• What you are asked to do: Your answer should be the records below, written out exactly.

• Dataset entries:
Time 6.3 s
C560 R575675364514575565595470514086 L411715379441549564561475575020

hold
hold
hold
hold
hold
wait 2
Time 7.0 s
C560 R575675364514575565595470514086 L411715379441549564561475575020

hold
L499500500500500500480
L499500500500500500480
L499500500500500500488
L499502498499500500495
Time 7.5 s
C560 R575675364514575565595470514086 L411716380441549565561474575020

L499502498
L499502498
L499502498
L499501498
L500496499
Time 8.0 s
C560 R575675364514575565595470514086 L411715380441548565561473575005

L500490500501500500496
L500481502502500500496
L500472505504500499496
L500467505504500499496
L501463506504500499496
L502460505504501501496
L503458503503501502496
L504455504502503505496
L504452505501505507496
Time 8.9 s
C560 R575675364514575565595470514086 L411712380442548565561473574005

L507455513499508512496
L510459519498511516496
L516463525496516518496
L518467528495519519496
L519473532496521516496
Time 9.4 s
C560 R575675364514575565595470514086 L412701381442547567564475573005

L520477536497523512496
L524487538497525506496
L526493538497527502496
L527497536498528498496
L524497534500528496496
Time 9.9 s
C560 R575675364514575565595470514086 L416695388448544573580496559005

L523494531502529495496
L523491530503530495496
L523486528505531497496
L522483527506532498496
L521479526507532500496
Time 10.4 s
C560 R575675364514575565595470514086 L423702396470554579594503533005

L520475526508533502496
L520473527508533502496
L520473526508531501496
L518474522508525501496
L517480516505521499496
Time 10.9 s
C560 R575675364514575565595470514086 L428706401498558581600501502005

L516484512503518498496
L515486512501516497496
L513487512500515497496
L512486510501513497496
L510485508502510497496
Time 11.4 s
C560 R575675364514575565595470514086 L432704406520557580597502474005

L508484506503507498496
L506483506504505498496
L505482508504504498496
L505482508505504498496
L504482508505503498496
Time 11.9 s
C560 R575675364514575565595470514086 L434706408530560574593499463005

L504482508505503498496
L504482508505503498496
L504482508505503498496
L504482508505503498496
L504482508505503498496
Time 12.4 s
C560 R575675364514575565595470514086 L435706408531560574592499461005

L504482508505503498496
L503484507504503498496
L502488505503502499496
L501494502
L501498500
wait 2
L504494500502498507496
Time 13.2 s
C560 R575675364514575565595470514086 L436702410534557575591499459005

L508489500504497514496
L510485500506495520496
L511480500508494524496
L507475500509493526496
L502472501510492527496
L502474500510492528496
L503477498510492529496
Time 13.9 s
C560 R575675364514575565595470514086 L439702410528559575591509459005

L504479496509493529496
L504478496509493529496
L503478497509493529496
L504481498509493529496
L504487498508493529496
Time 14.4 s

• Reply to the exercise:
Time 6.3 s
C560 R575675364514575565595470514086 L411715379441549564561475575020

hold
hold
hold
hold
hold
wait 2
Time 7.0 s
C560 R575675364514575565595470514086 L411715379441549564561475575020

hold
L499500500500500500480
L499500500500500500480
L499500500500500500488
L499502498499500500495
Time 7.5 s
C560 R575675364514575565595470514086 L411716380441549565561474575020

L499502498
L499502498
L499502498
L499501498
L500496499
Time 8.0 s
C560 R575675364514575565595470514086 L411715380441548565561473575005

L500490500501500500496
L500481502502500500496
L500472505504500499496
L500467505504500499496
L501463506504500499496
L502460505504501501496
L503458503503501502496
L504455504502503505496
L504452505501505507496
Time 8.9 s
C560 R575675364514575565595470514086 L411712380442548565561473574005

L507455513499508512496
L510459519498511516496
L516463525496516518496
L518467528495519519496
L519473532496521516496
Time 9.4 s
C560 R575675364514575565595470514086 L412701381442547567564475573005

L520477536497523512496
L524487538497525506496
L526493538497527502496
L527497536498528498496
L524497534500528496496
Time 9.9 s
C560 R575675364514575565595470514086 L416695388448544573580496559005

L523494531502529495496
L523491530503530495496
L523486528505531497496
L522483527506532498496
L521479526507532500496
Time 10.4 s
C560 R575675364514575565595470514086 L423702396470554579594503533005

L520475526508533502496
L520473527508533502496
L520473526508531501496
L518474522508525501496
L517480516505521499496
Time 10.9 s
C560 R575675364514575565595470514086 L428706401498558581600501502005

L516484512503518498496
L515486512501516497496
L513487512500515497496
L512486510501513497496
L510485508502510497496
Time 11.4 s
C560 R575675364514575565595470514086 L432704406520557580597502474005

L508484506503507498496
L506483506504505498496
L505482508504504498496
L505482508505504498496
L504482508505503498496
Time 11.9 s
C560 R575675364514575565595470514086 L434706408530560574593499463005

L504482508505503498496
L504482508505503498496
L504482508505503498496
L504482508505503498496
L504482508505503498496
Time 12.4 s
C560 R575675364514575565595470514086 L435706408531560574592499461005

L504482508505503498496
L503484507504503498496
L502488505503502499496
L501494502
L501498500
wait 2
L504494500502498507496
Time 13.2 s
C560 R575675364514575565595470514086 L436702410534557575591499459005

L508489500504497514496
L510485500506495520496
L511480500508494524496
L507475500509493526496
L502472501510492527496
L502474500510492528496
L503477498510492529496
Time 13.9 s
C560 R575675364514575565595470514086 L439702410528559575591509459005

L504479496509493529496
L504478496509493529496
L503478497509493529496
L504481498509493529496
L504487498508493529496
Time 14.4 s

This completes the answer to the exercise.